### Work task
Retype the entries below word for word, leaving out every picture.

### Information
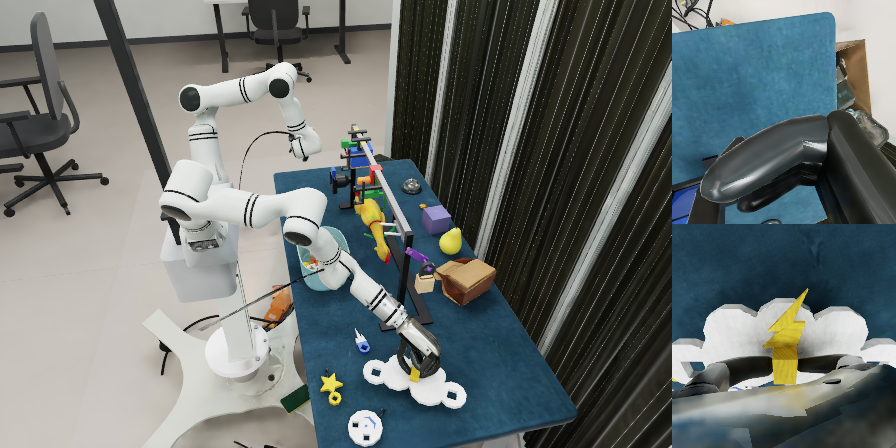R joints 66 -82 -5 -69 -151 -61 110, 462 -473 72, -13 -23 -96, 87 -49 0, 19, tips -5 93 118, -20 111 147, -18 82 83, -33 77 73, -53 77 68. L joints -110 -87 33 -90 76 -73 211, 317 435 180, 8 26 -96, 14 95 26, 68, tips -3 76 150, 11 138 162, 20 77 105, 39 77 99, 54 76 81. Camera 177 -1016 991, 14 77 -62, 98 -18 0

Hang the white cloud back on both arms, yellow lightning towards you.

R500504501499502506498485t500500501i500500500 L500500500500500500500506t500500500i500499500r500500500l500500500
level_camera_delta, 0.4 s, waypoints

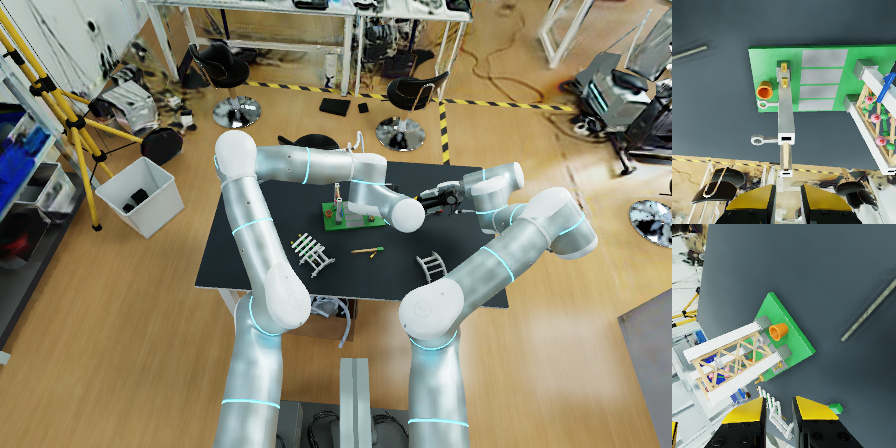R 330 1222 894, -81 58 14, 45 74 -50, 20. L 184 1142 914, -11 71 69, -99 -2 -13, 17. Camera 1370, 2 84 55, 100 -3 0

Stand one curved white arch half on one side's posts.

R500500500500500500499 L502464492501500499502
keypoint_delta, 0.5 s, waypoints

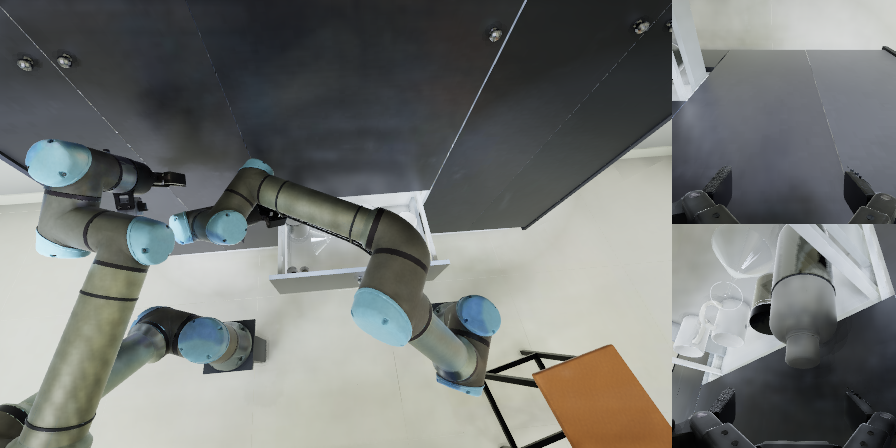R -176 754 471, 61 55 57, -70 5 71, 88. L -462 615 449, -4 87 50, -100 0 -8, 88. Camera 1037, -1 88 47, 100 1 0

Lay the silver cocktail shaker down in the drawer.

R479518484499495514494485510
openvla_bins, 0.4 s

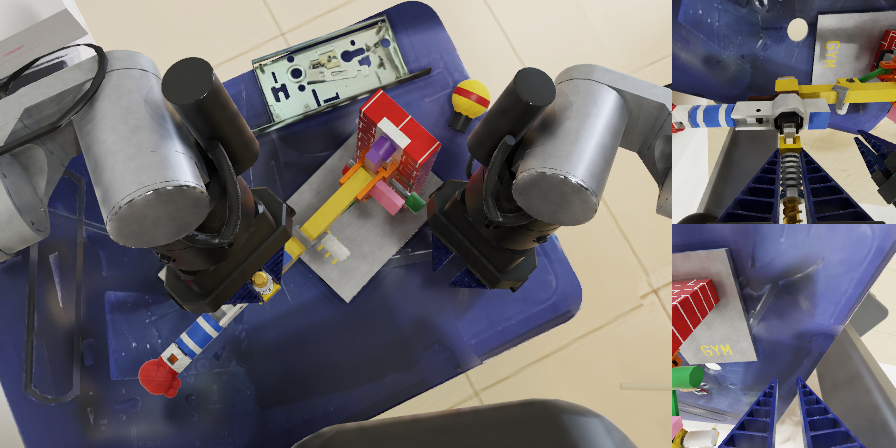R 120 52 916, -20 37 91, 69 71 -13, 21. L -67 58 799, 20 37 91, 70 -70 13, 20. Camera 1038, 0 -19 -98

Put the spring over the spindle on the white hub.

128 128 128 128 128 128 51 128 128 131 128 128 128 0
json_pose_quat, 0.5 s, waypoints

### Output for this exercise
R joints 66 -82 -5 -69 -151 -61 110, 462 -473 72, -13 -23 -96, 87 -49 0, 19, tips -5 93 118, -20 111 147, -18 82 83, -33 77 73, -53 77 68. L joints -110 -87 33 -90 76 -73 211, 317 435 180, 8 26 -96, 14 95 26, 68, tips -3 76 150, 11 138 162, 20 77 105, 39 77 99, 54 76 81. Camera 177 -1016 991, 14 77 -62, 98 -18 0

Hang the white cloud back on both arms, yellow lightning towards you.

R500504501499502506498485t500500501i500500500 L500500500500500500500506t500500500i500499500r500500500l500500500
level_camera_delta, 0.4 s, waypoints

R 330 1222 894, -81 58 14, 45 74 -50, 20. L 184 1142 914, -11 71 69, -99 -2 -13, 17. Camera 1370, 2 84 55, 100 -3 0

Stand one curved white arch half on one side's posts.

R500500500500500500499 L502464492501500499502
keypoint_delta, 0.5 s, waypoints

R -176 754 471, 61 55 57, -70 5 71, 88. L -462 615 449, -4 87 50, -100 0 -8, 88. Camera 1037, -1 88 47, 100 1 0

Lay the silver cocktail shaker down in the drawer.

R479518484499495514494485510
openvla_bins, 0.4 s

R 120 52 916, -20 37 91, 69 71 -13, 21. L -67 58 799, 20 37 91, 70 -70 13, 20. Camera 1038, 0 -19 -98

Put the spring over the spindle on the white hub.

128 128 128 128 128 128 51 128 128 131 128 128 128 0
json_pose_quat, 0.5 s, waypoints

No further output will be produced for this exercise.